In summary the GPS wants to be able to get from the archive:

i) extinction (A(J), A(H), A(K)) for 3 colour detections

ii) solution(s) for true colours, dereddened apparent magnitude, sp. type, luminosity class and distance modulus, with probabilities and confidence attached.

iii) automatic update when multi-epoch data arrives - faint sources with proper motion being confirmed as dwarfs rather than giants.

Discussion:

The generalised querying enabled with SQL makes possible much of GPS 1-6 (for example, new columns of data can be generated from existing columns given a mathematically-expressed algorithm). For the purposes of the WSA, we undertake to work with the UKIDSS Working Groups to apply any supplied algorithm to catalogue tables to store required quantities. Ultimately, we aspire to making available an automatic system of upload of user-supplied codes/algorithms to enable general processing of catalogues and/or images.


Galactic Clusters Survey (GCS):

Following U3:

a) select all candidate cluster members which are within X arcmins of a brighter candidate cluster member to search for the incidence of brown dwarfs as wide companions to higher mass objects.

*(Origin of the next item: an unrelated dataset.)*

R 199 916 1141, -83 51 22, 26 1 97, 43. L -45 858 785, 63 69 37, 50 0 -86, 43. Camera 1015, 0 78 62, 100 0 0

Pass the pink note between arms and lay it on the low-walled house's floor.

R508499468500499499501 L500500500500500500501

e.g. I would see if there is a significant number of these, then perhaps use them to test the brown dwarf ejection/formation scenario - one could then examine the `primaries' to see if they were indeed binaries as this theory would indicate.

One might want to append something like:

b) For all candidate members derive offset stars/wavefront sensor stars for X spectrograph on Y telescope. Make finding charts for each object."

Discussion:

Again, we note the flexibility of SQL, which would enable part (a), and also given a list and a set of selection criteria for brightness and proximity of nearby guide stars, part (b).

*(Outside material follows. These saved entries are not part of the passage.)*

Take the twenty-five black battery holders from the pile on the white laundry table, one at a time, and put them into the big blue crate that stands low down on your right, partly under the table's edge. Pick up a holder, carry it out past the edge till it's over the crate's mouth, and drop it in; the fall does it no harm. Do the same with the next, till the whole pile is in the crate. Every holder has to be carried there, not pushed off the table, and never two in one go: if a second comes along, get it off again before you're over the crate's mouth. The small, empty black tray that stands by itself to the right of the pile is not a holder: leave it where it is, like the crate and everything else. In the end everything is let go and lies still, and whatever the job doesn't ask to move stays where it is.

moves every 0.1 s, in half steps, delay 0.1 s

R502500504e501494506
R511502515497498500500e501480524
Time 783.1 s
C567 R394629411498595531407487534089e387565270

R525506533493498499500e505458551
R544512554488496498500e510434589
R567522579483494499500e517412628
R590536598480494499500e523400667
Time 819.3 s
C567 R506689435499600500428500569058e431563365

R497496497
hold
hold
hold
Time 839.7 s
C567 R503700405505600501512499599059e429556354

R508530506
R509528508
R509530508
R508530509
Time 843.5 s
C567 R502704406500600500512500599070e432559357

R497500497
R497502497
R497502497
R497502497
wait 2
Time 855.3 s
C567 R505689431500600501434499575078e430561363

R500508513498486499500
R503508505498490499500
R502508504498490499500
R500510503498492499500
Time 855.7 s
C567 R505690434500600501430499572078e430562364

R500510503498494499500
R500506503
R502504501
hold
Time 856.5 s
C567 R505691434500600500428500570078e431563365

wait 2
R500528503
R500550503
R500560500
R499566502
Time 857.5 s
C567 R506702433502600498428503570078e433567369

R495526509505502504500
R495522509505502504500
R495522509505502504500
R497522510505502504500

Deep Extragalactic Survey (DXS):

DXS 1: "I have a catalogue..."

XMM, SWIRE, GALEX etc will all want to input a list of positions and spit out an id so we need a query tool that reads in:

position, 1sigma error radius and N for the number of 1sigma radii you want to search to

and returns:

UKIDSS source, offset, N 1sigma radii.

This catalogue importer MUST be flexible and allow a simple ascii table to be read in.

DXS 2: "Find QSOs..."

I suspect that most of the DXS interest will be in galaxies but we should be able to select on:

"FWHM"=stellar/unresolved .and. J-K>1.0

DXS 3: "Find EROs..."

The vast majority of the DXS work will be on the union of optical and UKIDSS data. This strikes me as the most difficult aspect to include in the archive. We must be able to import optical data into the system with a similar structure and then interogate them simultaneously to say:

R<26 .and. K<20.5 .and. non-stellar .and. R-K>5

Perhaps a folding into the UKIDSS data of the optical photometry is required (and vice-versa) where each UKIDSS source has a set of comparison magnitudes (2MASS, SDSS, CFHLS, VST etc) that we can query globally and are skipped if they aren't entered.

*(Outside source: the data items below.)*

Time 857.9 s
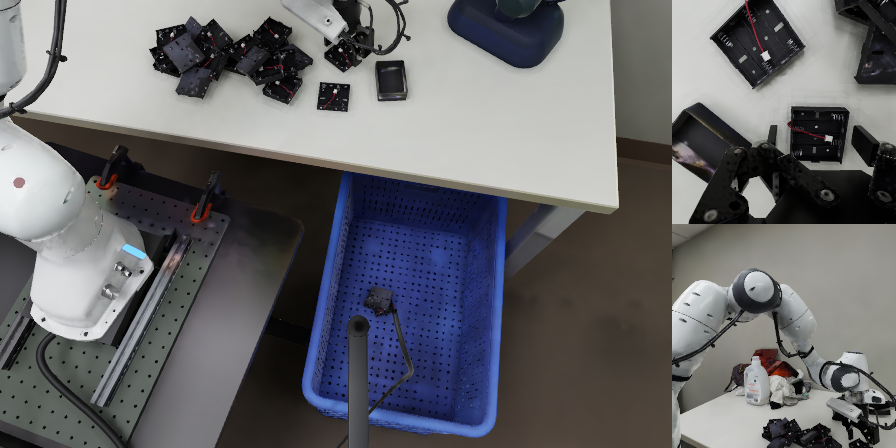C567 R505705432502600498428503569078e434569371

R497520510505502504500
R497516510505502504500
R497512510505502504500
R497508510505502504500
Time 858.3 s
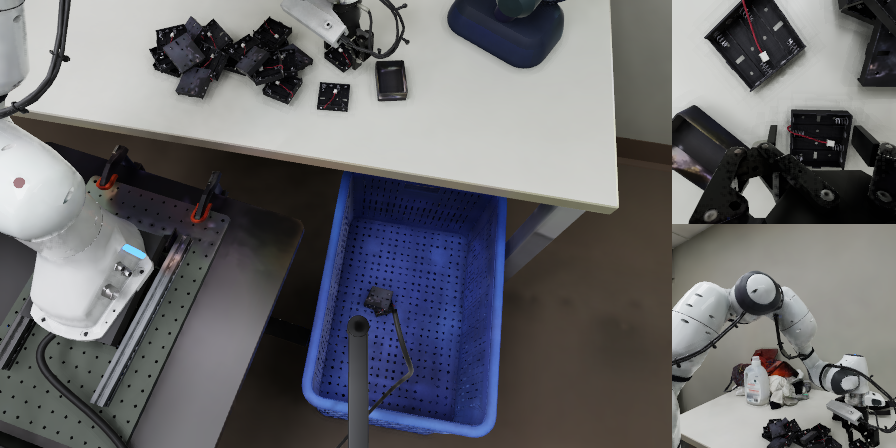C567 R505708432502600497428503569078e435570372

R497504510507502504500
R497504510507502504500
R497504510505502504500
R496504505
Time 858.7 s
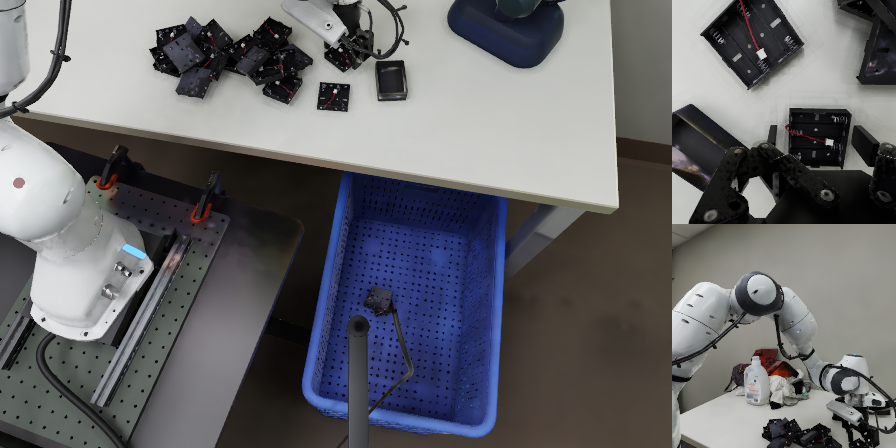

DXS 4: "Find clusters...."

I suspect that this is by necessity an off-line process but will require the preselection of all the galaxies in a given area with some magnitude and colour cuts:

In a rectangular region X"xY" return:

non-stellar .and. K<20.5 .and. J-K>1.1

The important factor will be writing out such a vast query onto disk. The logistics of extracting large parts of the database is something that needs thought through now.

DXS 5: "Map me the source density..."

The current queries don't allow for the ability to select objects then display their surface density as a greyscale. This would be a really useful tool for looking for clusters or groups of similar objects but also for checking the completeness across large areas (i.e. take the faintest objects and see whether they are evenly distributed).

So the query would look like:

select non-stellar K>20.5 map 5x5deg with 10' pixels

The majority of the discussion about optical data is wrt to SDSS which is not appropriate to the DXS. We will need to bring the deeper optical data in as both pixel and catalogue form (ideally) so including this in the full design is vital in my view.

Discussion:

Clearly the issue of import of catalogue (and ideally pixel) data is open-ended. At this stage, in the design of the WSA we will undertake to ensure sufficient space is available for import of UKIDSS-supplied complementary imaging catalogues given sufficient information concerning their size; if this information is unavailable then this will be done on a best-efforts basis.


Ultra-Deep Survey (UDS):

No further usage examples were suggested.

Discussion:

Some discussion centred around the availability of space (and ultimately tools) for catalogue import; as stated above, WSA design will allow for this.


Miscellaneous:

1: Ability to semi-automatically prepare an ORAC-OT program based on the selection of objects from the survey.

2: Facility for ORAC load up of archive data at UKIRT while doing follow-up work would be useful.

Discussion:

WSA output formats will be standard, and remote server functionality will be provided to enable 2.